On 10/15/13 7:54 AM, "Mark Andrews" <marka@isc.org> wrote:
In message <20131015024711.55297.qmail@joyce.lan>, "John Levine" writes:
Is there any reason other than email where clients might demand RDNS?
There's a few other protocols that want rDNS on the servers. IRC maybe.
Doing rDNS on random hosts in IPv6 would be very hard. Servers are configured with static addresses which you can put in the DNS and rDNS, but normal user machines do SLAAC where the low 64 bits of the address are quasi-random. To get any sort of DNS you'd need for the routers to watch when new hosts come on line and somehow tell the relevant DNS servers what hosts need names.
This would be a lot of work, so nobody does it.
Actually you just need to *let* the hosts update their own ptr records using UPDATE.

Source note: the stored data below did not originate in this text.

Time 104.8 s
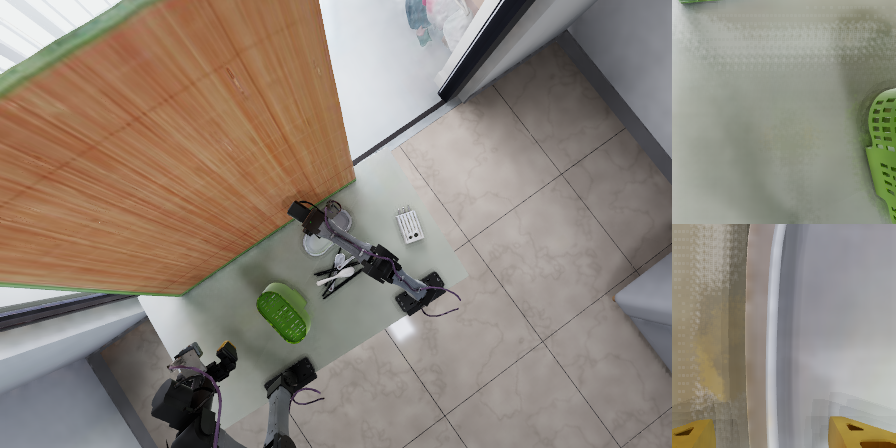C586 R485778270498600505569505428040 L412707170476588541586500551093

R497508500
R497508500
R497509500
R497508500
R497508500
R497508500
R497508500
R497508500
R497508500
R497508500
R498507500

Cool. How do I tell a residential device what name server they should send updates to? Remember that the ISP uses DHCPv6 or PPPoE or TR-069 to send configuration information to the CPE, which sends DHCPv6 or RA to hosts. "Hosts" may be computers, tablets, game consoles, phones, TVs, or other.

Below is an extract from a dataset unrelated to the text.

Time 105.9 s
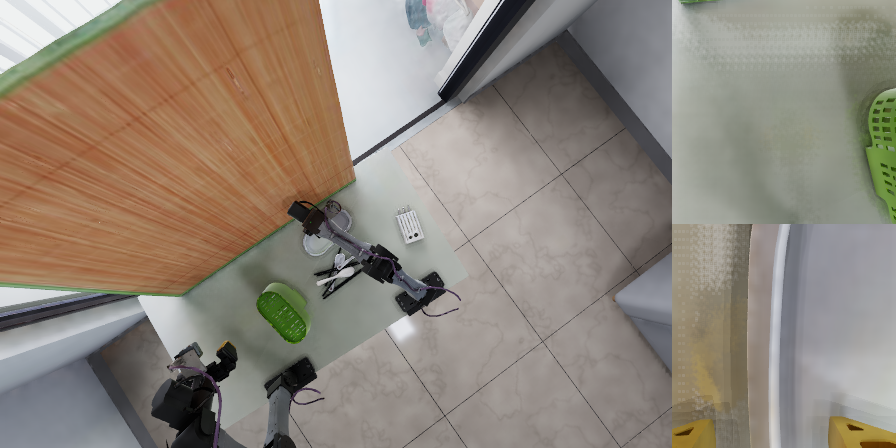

People keep saying the PTR records don't mean anything yet still demand really strong authentication for updates of PTR records. TCP is more than a strong enough authenticator to support update from self.
Dynamic DNS uses TCP? I didn't realize that.
You can even delegate the reverse zone when doing or just after a PD.
To a home router? How do you tell the home router that it is now authoritative for the reverse zone?
* Extend DHCPv6 to support delegations (NS or DNAME) relayed via the DHCP server as part of the PD. NS records would result in a temporarially lame delegation until the zone is configured in the nameserver.
Let me know when you need me to express support for your draft being adopted by dhc WG. Until that feature is implemented, it is of limited operational utility.